Jakarta, bisabasi.id – Konfederasi Serikat Pekerja Indonesia (KSPI) dan Partai Buruh menyoroti praktik hubungan kerja eksploitatif yang dilakukan PT Pos Indonesia terhadap sekitar 15.000 pekerja mitra pos.
KSPI menemukan bahwa hubungan kerja antara mitra pos dan PT Pos Indonesia melanggar Undang-Undang Ketenagakerjaan dan Putusan Mahkamah Konstitusi. Banyak pekerja mitra yang tidak memiliki kepastian kerja, upah di bawah UMP/UMK, jam kerja tidak manusiawi, dan tidak mendapatkan Tunjangan Hari Raya (THR).
Presiden KSPI dan Partai Buruh, Said Iqbal, menyebut sistem kemitraan tersebut sebagai bentuk perbudakan modern. Untuk itu, pihaknya akan meminta audiensi dengan Menteri BUMN Erick Thohir untuk memperbaiki sistem hubungan kerja di PT Pos Indonesia.
“Mereka tidak bekerja lewat aplikasi. Mereka bekerja langsung di kantor PT Pos wilayah setempat, memakai seragam resmi, mengerjakan pekerjaan yang sama dengan karyawan tetap PT Pos. Ini jelas hubungan kerja langsung. Tapi status mereka disebut mitra, tanpa hak-hak dasar sebagai pekerja. Ini pelanggaran yang orisinal, dan sangat serius,” kata Said Iqbal.
Dalam audiensi yang akan dilakukan tersebut Said Iqbal menegaskan mereka menuntut agar para mitra diangkat dengan status yang jelas, upah sesuai minimum, jam kerja maksimal, dan tidak ada potongan upah sewenang-wenang.
“Sebelah kanan karyawan tetap PT Pos dengan gaji sesuai UMK. Sebelah kiri mitra pos yang dibayar per paket.
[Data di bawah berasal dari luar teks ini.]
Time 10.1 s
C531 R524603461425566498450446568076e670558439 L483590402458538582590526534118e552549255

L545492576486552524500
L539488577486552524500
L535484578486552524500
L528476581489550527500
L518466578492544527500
Ini nyata-nyata penindasan yang dilegalkan oleh negara,” tegasnya.
KSPI Bakal Lapor ke Presiden

“Kami akan melaporkan hal ini langsung ke Presiden Prabowo Subianto bila tidak ada langkah konkret dari Kementerian BUMN. Dan pasca Lebaran, KSPI akan memimpin pemogokan nasional besar-besaran terhadap PT Pos Indonesia, melibatkan puluhan ribu pekerja mitra pos di seluruh Indonesia,” ancam Iqbal.
Sementara itu pada kesempatan yang sama, Presiden Federasi Serikat Pekerja Aspek Indonesia, Abdul Gofur, menambahkan bahwa pekerja mitra tidak mendapatkan hak cuti sama sekali dan skema pembayaran tidak transparan.
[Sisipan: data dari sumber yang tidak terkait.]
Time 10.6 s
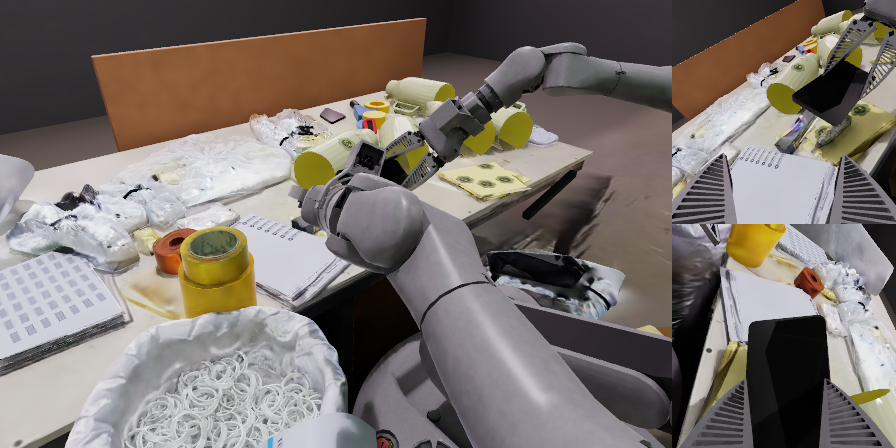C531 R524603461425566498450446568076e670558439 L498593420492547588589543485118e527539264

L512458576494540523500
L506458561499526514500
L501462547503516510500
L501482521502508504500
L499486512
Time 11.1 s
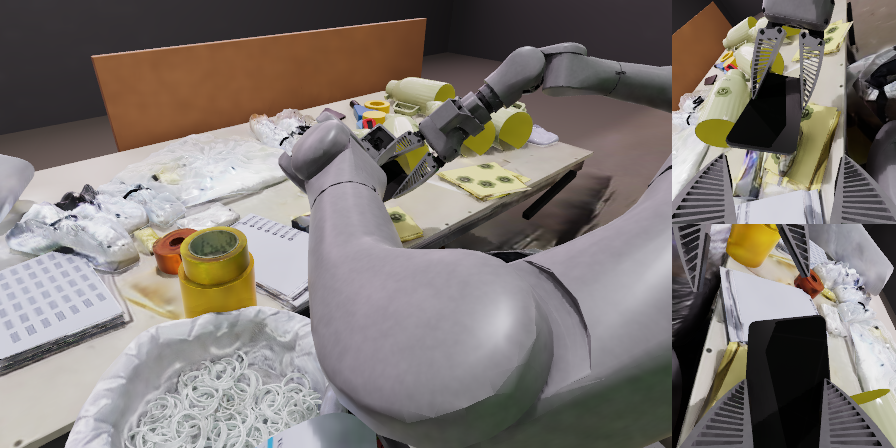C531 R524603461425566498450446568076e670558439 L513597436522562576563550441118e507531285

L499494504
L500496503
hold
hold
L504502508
“Tidak ada cuti sakit, tidak ada cuti haid, apalagi cuti melahirkan. Bahkan ada pekerja perempuan yang dipecat hanya karena mengajukan cuti melahirkan,” ungkap Gofur.
Gofur juga menyoroti denda yang dikenakan kepada pekerja jika terjadi kesalahan pengiriman.
“Ini sistem yang sewenang-wenang dan menindas,” tutupnya.